The amount of income—the revenue stream—earned, on level ground, directly depends on the capital staked. The higher it is relative to the size of the pool, the higher the revenue drawn. This is why it is critical for would-be liquidity providers to critically analyze an AMM's code to determine, from the protocol level, whether they walk the talk.

Why Lower Transaction Fees And Higher Liquidity Provider Rewards Matter

The OrionSwap development team painstakingly dissected the PancakeSwap code and found flaws causing a deviation of what's advertised and what the liquidity provider does earn. PancakeSwap typically charges 0.20 percent as transaction fees in any pool.

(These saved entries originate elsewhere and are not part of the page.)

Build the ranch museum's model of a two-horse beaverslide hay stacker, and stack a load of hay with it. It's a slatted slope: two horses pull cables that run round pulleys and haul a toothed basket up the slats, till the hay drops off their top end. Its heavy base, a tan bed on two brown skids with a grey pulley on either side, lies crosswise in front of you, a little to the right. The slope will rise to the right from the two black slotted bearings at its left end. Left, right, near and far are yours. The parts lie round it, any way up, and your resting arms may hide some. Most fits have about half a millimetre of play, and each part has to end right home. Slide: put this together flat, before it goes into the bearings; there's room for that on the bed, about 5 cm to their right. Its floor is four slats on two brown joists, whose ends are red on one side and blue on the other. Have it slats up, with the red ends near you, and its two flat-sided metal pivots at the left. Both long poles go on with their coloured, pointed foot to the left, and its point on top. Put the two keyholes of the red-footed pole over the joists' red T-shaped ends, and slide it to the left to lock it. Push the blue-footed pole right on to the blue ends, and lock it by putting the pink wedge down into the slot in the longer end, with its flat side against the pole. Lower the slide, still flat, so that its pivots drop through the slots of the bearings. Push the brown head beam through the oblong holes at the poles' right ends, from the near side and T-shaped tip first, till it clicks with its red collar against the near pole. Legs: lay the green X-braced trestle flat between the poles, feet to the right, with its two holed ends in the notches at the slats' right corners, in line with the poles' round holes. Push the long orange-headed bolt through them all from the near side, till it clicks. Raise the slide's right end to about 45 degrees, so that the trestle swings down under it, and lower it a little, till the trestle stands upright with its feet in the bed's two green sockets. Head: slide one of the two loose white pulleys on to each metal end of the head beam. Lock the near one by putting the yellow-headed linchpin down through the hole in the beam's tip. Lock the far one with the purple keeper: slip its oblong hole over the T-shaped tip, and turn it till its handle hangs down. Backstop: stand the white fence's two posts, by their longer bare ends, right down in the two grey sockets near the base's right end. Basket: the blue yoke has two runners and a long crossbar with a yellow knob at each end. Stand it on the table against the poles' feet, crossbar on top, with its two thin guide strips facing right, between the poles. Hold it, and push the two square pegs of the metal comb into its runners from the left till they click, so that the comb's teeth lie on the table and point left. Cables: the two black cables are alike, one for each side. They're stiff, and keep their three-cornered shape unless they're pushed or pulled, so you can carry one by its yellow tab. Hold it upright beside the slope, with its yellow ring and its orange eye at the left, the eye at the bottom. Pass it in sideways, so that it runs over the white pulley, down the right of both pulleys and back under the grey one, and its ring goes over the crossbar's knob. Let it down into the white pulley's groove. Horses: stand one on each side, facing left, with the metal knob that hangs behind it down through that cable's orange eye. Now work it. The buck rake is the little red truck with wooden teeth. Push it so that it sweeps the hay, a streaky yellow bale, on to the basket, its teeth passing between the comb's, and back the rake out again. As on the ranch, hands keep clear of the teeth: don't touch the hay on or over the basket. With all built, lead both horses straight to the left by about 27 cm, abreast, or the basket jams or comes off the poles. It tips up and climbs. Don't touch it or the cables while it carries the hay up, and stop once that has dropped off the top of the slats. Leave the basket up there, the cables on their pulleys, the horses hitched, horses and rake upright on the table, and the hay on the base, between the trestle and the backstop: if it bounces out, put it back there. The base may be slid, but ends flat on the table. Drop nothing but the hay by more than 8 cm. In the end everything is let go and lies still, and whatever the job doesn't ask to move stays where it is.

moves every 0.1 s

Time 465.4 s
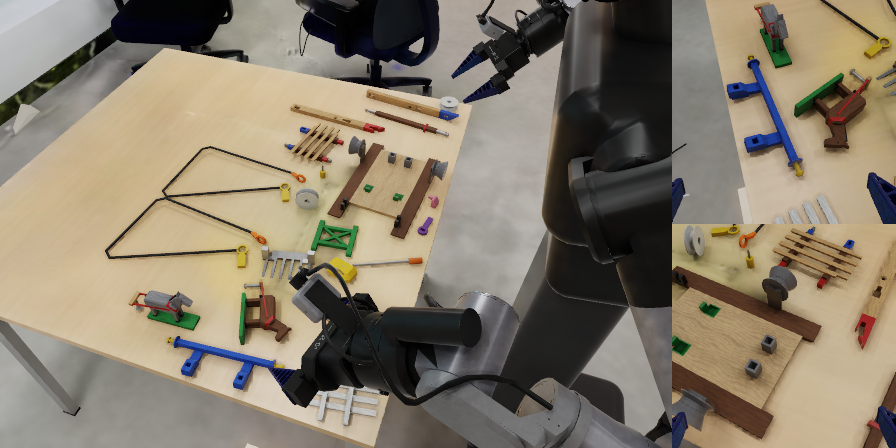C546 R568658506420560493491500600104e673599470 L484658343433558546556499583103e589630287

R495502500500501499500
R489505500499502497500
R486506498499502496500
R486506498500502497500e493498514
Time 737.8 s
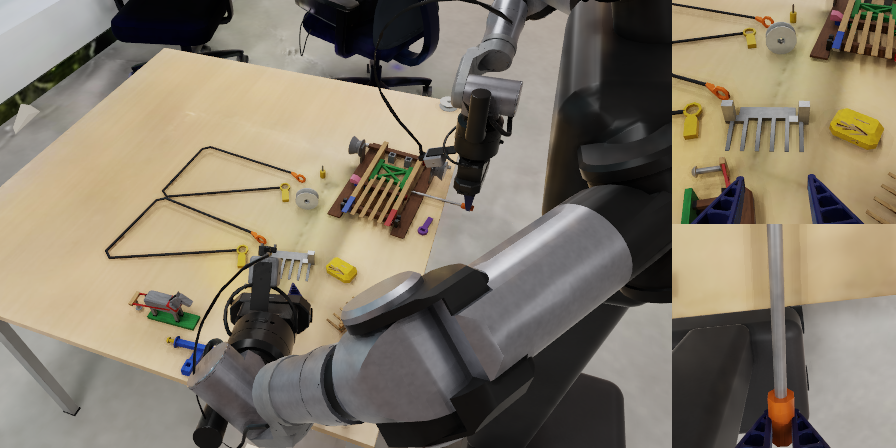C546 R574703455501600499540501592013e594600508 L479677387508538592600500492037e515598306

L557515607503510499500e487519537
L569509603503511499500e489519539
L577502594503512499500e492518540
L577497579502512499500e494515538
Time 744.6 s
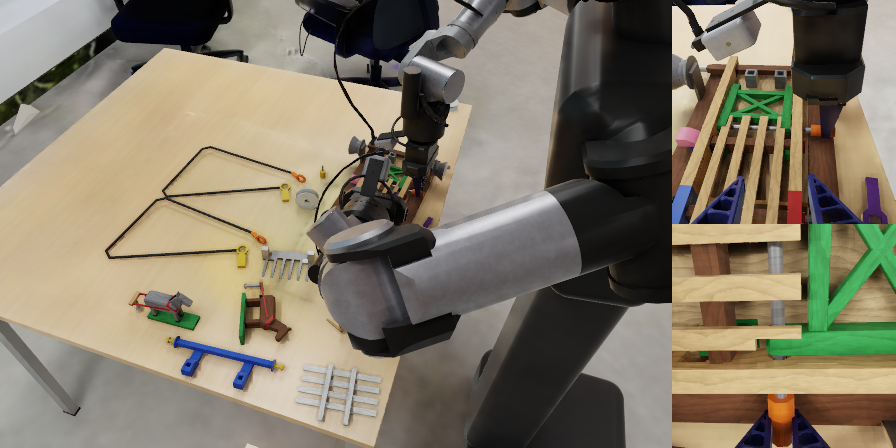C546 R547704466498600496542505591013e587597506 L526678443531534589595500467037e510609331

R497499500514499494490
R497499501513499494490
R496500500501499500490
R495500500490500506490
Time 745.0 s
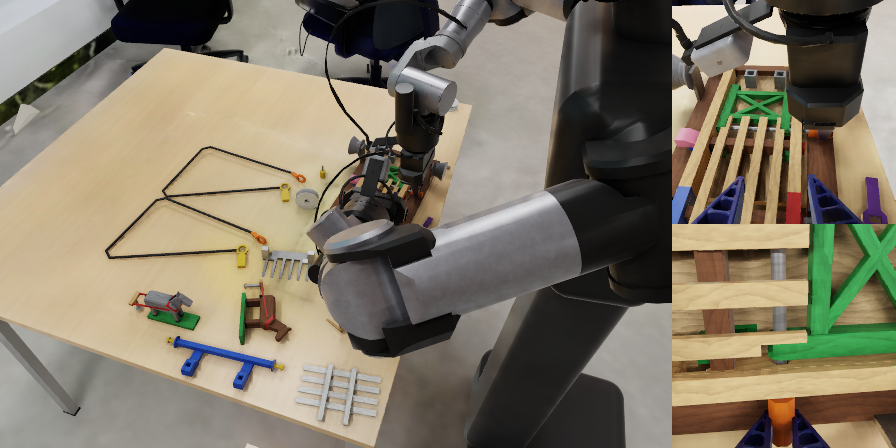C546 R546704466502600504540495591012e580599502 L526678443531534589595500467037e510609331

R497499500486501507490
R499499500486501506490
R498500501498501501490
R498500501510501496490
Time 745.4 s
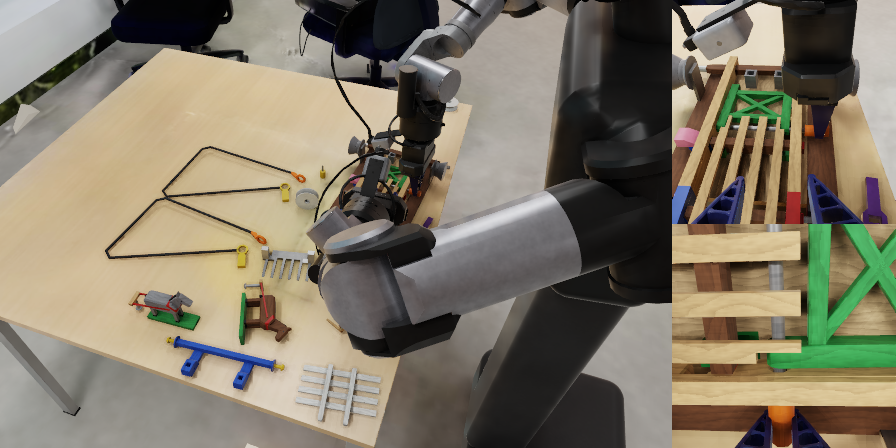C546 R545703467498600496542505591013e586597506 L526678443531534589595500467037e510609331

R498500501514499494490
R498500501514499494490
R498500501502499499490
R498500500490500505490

Out of this, the liquidity provider ought to receive 0.17 percent, and the rest distributed to the pool's creators. However, because of foundational errors in the code base, PancakeSwap liquidity providers receive 0.15 percent and the protocol 0.05 percent.

Transparency is crucial. As they adopt, OrionSwap developers are now correcting this flaw. The OrionSwap DEX will be charging 0.18 percent as transaction fees but have added another line of code for assurance in transaction fee distribution to liquidity providers.

Accordingly, regardless of the liquidity status of supported pools, a liquidity provider will constantly receive 0.165 percent while the rest 0.015 percent is channeled to the OrionSwap treasury. In this mode, the portion of transaction fees set aside for liquidity providers in OrionSwap will be notably consistently higher than those offered by competitors like PancakeSwap.